Solved! Go to Solution.
06-02-2019 05:56 AM
Attempts to classify and map vegetation types with optical images runs into a basic impasse; optical sensors respond to target chemistry and all vegetation is mostly cellulose and chlorophyll. Hyperspectral looks for subtle color variation in the green vegetation. The next step was to look for changes in the vegetation density by matching the plant growth cycle (phenology) with changes in NVDI.
Vegetation mapping with radar is based on phenological monitoring. A radar sensor is responsive to target structure and dielectric constant. The response from a simple stem and branch is very different from the response of a leafy or blossomed structure; and not only in intensity. The radar reflection from a simple structure, like a stem or trunk, is modeled as a single or double bounce. In this sort of radar-target interaction, the return signal is largely the polarization of the transmitted signal. This is the co-polar (HH or VV) signal. But the interaction with a complex target, such as a vegetation canopy, is via multiple bounces and this results in some amount of cross-polar signal (HV or VH) being created. Thus, changes in the cross-polar signal or the cross-polar to co-polar ratio quantifies the change in the vegetation structure. As most vegetation monitoring is directed toward crops, and these are generally planted in a known regimen, it is possible to know when the crops-of-interest go through major structural changes (blossom) and plan data acquisition accordingly.

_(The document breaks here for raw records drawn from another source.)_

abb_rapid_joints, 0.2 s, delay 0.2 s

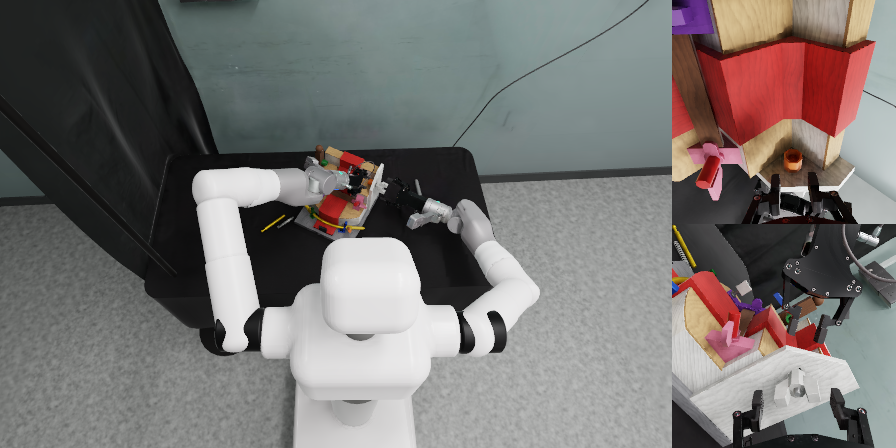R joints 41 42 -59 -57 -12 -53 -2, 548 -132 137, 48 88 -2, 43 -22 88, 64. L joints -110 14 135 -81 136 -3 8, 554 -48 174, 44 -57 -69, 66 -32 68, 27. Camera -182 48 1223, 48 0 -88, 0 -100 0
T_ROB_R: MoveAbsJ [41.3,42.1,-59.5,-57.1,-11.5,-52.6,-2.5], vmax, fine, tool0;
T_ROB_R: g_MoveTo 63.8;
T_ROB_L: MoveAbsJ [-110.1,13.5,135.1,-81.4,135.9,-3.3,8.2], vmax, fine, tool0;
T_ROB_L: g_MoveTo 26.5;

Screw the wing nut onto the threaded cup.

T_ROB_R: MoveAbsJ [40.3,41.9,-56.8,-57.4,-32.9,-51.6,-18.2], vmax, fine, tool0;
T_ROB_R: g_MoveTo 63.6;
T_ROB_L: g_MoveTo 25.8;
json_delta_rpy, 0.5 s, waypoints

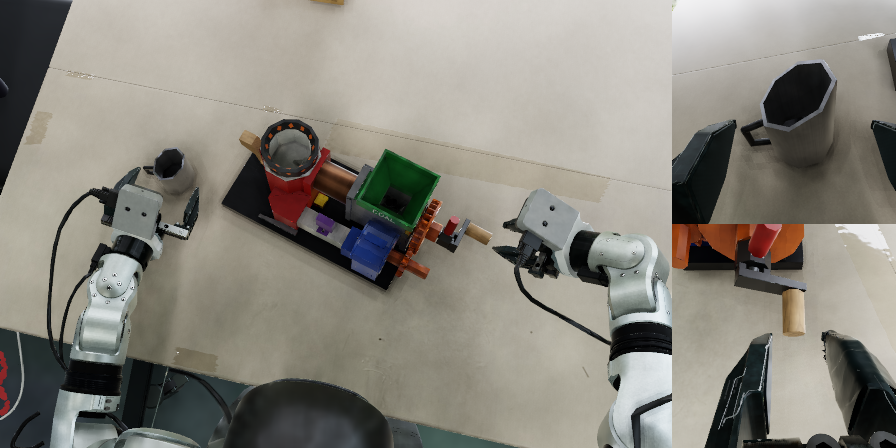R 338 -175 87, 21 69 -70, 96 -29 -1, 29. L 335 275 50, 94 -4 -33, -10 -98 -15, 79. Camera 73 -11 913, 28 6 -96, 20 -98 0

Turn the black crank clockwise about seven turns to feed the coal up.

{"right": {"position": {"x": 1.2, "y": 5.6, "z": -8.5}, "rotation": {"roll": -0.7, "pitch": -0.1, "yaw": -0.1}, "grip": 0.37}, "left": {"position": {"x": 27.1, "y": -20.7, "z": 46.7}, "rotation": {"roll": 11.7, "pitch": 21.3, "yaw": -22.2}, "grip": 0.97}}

Attempts to use the tradition optical classification tools probably won’t help much; for one you only have 2 bands. If you had 3 wavelengths (X, C, L), each with 2 bands, then maybe. In addition, there is no reason to be using the SNAP (or any other) Toolbox; IMAGINE has all the Sentinel-1 capability you need to process either Bursts or Swaths. And don’t change format to Tiff. In IMAGINE you use the native S-1 format and so retain all the radiometric range and associated metadata (plus data space and time). The S-1 Tools and functionality are all there in IMAGINE.
To develop your classification regimen, use the Spatial Modeler to develop a few potential classification algorithms. With the S-1 VV, VH dataset you could create VH/VV, VH/(VV+VH) and (VV-VH)/(VV+VH) as possible analogs to the optical NDVI algorithm. What works best for your problem? Moving forward, you need to develop a Model (algorithm) for your vegetation mapping utilizing S-2 imagery, perhaps via the same phenological cycle. Note that I don’t try to combine data from optical and radar sensors, I do a classification on each sensor-type separately based on the imaging phenomenology of that sensor and then combine the two (radar and optical) classification products using a logic tree.

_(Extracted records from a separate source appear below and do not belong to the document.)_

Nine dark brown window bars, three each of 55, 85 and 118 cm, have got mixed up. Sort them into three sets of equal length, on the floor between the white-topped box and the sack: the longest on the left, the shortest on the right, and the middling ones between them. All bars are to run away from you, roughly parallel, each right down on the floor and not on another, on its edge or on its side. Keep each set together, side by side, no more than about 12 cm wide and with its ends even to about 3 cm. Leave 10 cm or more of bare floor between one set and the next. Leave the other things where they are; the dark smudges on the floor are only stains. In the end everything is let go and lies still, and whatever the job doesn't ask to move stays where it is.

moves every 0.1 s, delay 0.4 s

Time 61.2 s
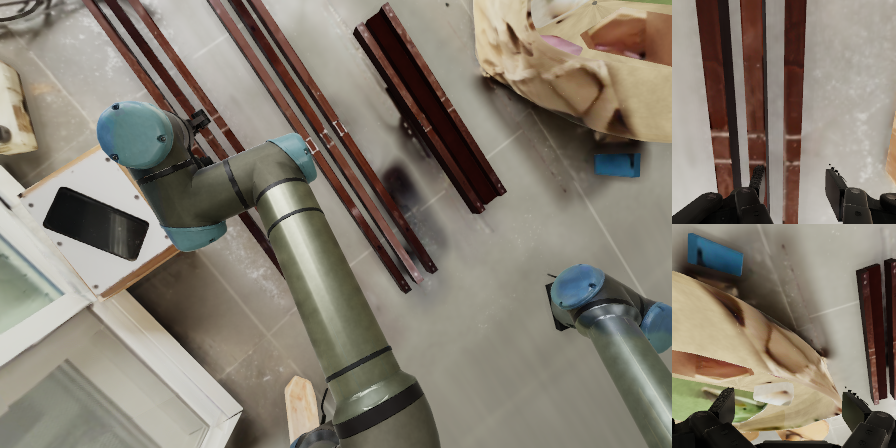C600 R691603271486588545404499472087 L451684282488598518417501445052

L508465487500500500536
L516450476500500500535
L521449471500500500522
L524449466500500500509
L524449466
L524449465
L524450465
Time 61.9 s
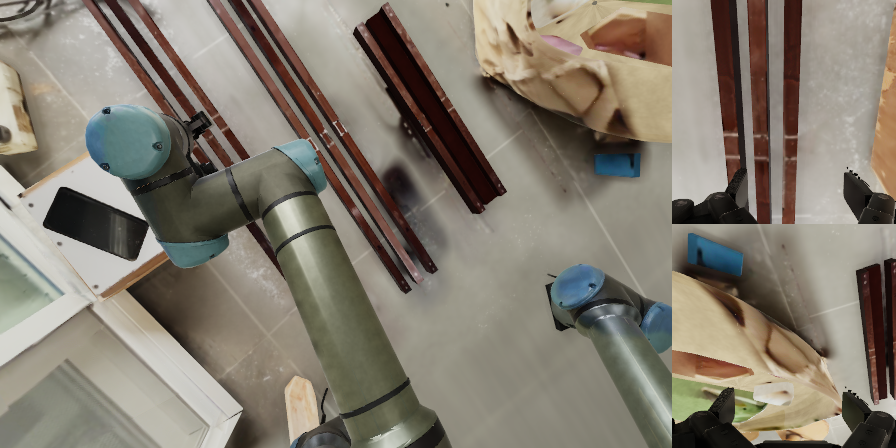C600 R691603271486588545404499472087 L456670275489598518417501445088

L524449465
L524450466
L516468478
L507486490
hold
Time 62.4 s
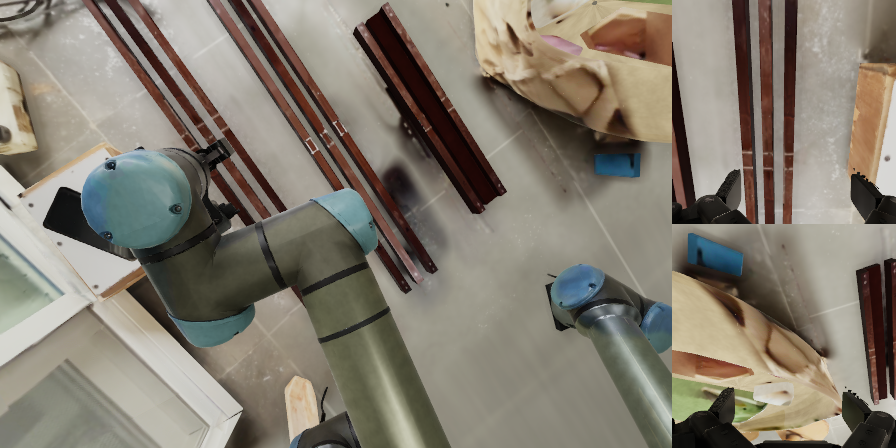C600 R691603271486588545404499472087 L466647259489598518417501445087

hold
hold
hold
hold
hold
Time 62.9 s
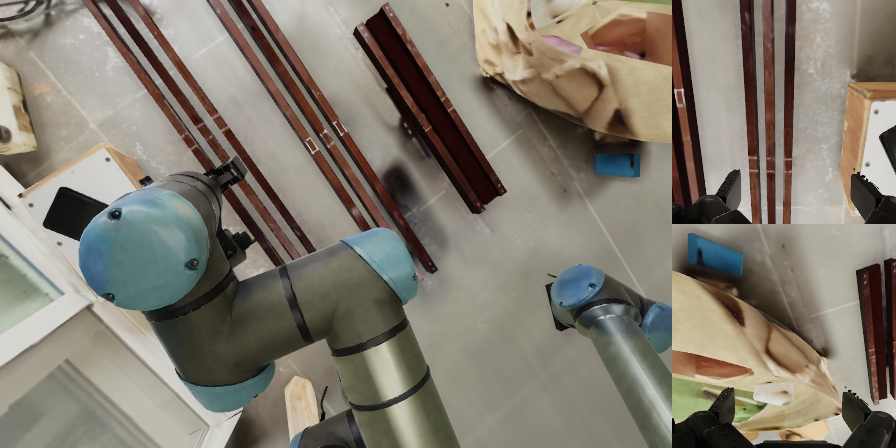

I will append a PPT presentation demonstrating how I do this.
Advanced Sensor Software
06-10-2019 05:58 AM - edited 06-10-2019 09:22 AM
I want to do sentinel-1 and sentinel-2 time series classification on erdas imagine. I have 16 sentinel-1 images with one band VH/VV in db scale, 16 GLCM images with (each one has 20 textures), 16 NDVI images, 16 Sentinel-2 images (each one has 8 bands).
First, I have to do layer stack and then classification.
Just to try it;
First, I exported one S1 and one S2 image in SNAP and opened in Erdas Imagine. I couldn't open sentinel images directly because It cannot read BEAM-DIMAP format.

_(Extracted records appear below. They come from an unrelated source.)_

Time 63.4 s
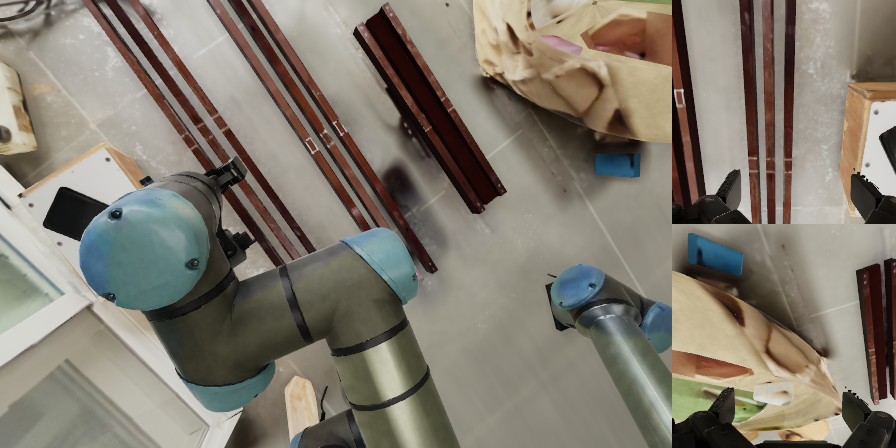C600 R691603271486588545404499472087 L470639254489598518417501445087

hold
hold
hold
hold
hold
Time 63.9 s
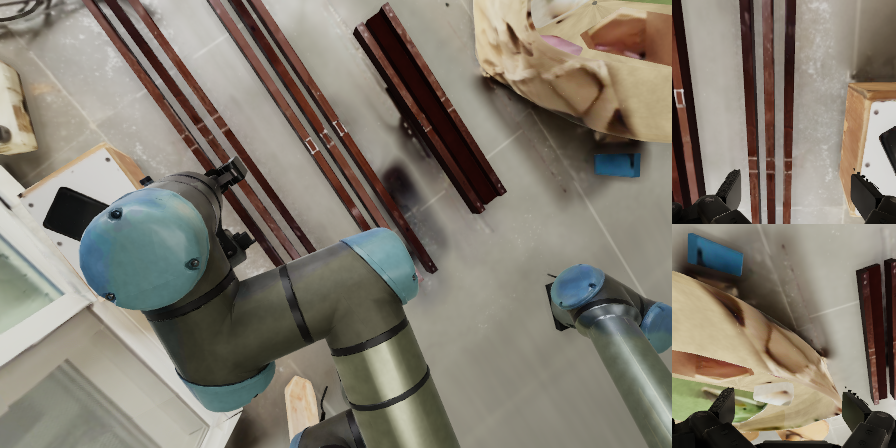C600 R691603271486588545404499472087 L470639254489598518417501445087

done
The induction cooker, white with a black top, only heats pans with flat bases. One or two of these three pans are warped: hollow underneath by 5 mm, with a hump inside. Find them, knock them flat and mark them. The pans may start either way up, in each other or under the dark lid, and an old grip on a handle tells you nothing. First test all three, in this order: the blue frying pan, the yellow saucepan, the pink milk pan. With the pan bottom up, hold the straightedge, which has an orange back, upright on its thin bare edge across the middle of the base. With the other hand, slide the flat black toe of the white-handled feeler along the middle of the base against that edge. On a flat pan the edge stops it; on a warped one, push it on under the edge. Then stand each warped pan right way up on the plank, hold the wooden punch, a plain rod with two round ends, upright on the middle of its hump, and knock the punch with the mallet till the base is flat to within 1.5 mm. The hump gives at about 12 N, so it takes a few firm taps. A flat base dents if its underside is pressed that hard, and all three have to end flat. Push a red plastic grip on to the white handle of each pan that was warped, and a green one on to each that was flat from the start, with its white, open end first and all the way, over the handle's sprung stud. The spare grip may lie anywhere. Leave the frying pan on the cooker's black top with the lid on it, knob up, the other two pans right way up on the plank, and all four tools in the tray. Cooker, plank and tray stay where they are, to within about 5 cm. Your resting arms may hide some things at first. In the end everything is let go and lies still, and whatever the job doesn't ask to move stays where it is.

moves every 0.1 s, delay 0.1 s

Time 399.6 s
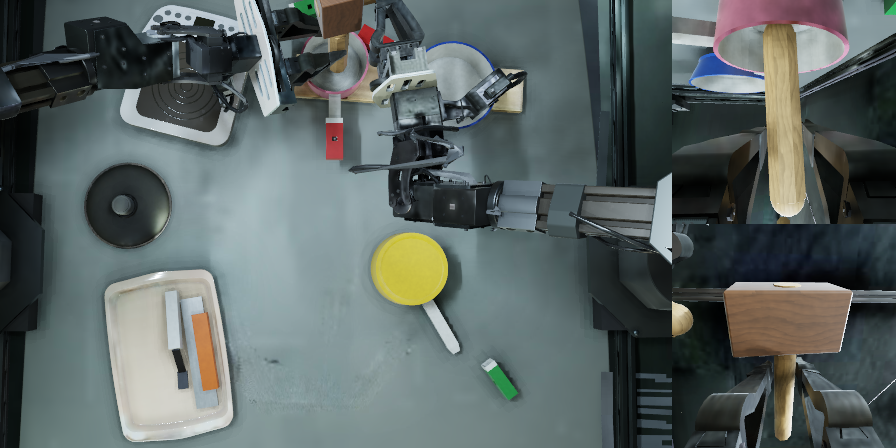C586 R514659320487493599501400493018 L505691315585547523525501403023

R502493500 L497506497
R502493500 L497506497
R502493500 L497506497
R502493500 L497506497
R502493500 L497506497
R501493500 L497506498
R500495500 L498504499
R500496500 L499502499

Then I created layer stack of one S1 image and one S2 image
And then created .sig file on the stacked image for my vector files (I did this from signature editor)
When I try to do maximum likelihood classification, it gives an errors like this : Input image does not match signature's image association
How can I solve this problem?
EDIT: I solved the problem by defining my image via "Image Association" under "Edit" option in "Signature Editor" tool. However, I dont understand what you mean using Sentinel-1 or Sentinel-2 images directly without exporting to Geo-Tiff format. If you mean bands like "B2.img" or "VV.img" inside image folders, It will take very long time to stack around 500 bands (for time series analysis). Also, I am not sure If it will practically be possible without any error.